To mark his nineteen years culinary journey, Danny Chaney and his team fusing the classics and trends from the very first menu he ever cooked to the famous dry-aged method used at Henry’s among others.
At the start of his career at the Beachview Country Club Florida, Danny began his affection for steaks with a classic steak tartare. Nineteen years later, Danny altered his menu with the dry-age method which adds more flavors and more tenderness to each meat dish. His secret recipe also adds the profile and citrusy-feel on every bite.
The “Meat the Chef – A Culinary Journey” promotion is available at Henry’s Grill & Bar from 1 to 10 September 2019, introducing six remarkable dishes. These dishes taking inspiration from Danny’s approach to steak cooking methods, with imported high-quality meat & other delicacies.
The menu includes Australian Grilled Beef Tenderloin, Danny’s version of Steak Tartare on Toast, Baked Beets, Crispy Pork Belly Sliders with charcoal buns, Grilled Pork Chop with curried eggplant and tzatziki, and Seared Barramundi with charred corn salsa and garlic aioli.
To enhance the culinary experience, Henry’s Grill & Bar will also launch a Steak Academy on the 4th Of October to be organized regularly every first Friday of the month with a certificate for each participant. An exciting reward will be given to any guest who has collected five steak academy certificates.

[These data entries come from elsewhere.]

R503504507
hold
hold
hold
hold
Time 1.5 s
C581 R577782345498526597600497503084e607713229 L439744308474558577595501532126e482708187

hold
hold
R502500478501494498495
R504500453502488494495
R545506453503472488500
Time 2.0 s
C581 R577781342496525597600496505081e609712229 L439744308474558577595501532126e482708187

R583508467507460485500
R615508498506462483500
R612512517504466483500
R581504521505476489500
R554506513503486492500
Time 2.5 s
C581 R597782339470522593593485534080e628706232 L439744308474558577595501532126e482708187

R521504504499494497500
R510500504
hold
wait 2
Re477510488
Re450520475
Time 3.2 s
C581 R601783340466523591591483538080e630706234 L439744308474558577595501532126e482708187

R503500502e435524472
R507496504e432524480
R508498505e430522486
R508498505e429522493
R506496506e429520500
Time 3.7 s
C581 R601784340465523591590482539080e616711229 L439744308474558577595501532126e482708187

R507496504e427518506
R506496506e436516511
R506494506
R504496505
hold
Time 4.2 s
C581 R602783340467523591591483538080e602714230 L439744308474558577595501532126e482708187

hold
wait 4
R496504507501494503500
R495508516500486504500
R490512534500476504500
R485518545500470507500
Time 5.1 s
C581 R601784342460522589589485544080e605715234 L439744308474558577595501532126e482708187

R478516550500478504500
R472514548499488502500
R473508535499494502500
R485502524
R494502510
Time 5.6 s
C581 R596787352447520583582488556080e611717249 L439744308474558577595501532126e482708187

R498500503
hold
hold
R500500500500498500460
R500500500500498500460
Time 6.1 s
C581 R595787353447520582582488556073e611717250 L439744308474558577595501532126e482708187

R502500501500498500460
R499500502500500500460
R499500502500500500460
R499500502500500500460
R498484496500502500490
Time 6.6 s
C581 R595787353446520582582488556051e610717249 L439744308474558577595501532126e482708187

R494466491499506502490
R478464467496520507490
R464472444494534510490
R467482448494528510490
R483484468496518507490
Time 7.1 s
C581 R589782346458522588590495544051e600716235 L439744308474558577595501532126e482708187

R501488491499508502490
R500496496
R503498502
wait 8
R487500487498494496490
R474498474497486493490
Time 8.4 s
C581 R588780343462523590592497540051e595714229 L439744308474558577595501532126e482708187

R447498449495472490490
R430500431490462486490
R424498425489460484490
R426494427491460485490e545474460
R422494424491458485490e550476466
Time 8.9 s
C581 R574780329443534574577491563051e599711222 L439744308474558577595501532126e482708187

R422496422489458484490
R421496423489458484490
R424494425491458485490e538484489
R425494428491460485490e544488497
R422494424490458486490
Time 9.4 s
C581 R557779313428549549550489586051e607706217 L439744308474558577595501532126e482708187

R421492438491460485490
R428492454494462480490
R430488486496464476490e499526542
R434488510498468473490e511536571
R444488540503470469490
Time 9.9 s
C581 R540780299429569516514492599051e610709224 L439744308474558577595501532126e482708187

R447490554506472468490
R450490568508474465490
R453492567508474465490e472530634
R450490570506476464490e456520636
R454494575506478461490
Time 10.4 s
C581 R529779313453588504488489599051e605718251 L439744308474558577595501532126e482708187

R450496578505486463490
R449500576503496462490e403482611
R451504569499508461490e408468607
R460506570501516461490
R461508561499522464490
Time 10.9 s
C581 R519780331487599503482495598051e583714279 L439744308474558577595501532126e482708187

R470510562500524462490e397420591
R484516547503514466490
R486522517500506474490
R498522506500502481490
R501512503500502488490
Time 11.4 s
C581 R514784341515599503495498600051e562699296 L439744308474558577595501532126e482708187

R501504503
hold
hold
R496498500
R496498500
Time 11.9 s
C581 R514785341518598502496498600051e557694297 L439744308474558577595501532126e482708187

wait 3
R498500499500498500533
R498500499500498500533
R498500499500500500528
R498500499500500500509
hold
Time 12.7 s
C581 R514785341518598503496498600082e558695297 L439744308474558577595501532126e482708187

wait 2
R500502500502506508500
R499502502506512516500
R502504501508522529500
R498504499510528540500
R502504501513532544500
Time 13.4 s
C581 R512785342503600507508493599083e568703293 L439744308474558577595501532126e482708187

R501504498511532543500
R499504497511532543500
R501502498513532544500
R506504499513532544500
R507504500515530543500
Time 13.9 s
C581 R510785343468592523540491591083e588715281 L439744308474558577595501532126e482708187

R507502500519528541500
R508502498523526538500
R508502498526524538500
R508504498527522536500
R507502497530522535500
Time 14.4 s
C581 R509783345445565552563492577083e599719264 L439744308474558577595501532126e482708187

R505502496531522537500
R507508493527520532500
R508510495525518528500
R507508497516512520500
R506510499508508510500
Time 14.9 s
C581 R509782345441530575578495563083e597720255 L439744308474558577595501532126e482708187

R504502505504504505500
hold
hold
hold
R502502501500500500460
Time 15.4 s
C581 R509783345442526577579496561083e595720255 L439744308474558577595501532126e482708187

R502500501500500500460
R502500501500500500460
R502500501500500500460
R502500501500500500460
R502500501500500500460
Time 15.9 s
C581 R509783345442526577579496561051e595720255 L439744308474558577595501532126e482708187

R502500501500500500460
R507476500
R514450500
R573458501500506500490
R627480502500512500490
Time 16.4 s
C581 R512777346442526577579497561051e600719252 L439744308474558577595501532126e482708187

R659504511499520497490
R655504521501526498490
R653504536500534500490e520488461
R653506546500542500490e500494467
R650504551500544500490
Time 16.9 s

“We want to escalate our guest’s culinary experience with the steak academy. Here, we will explain everything in detail about beef, steak and wine pairing, steak and beer pairing, and many more,” says Danny. “Steak is not just grilling meat, but also gives soul to the dishes itself. And we will explain the technique as simple as possible, so it is easy to remember for all participants” he adds.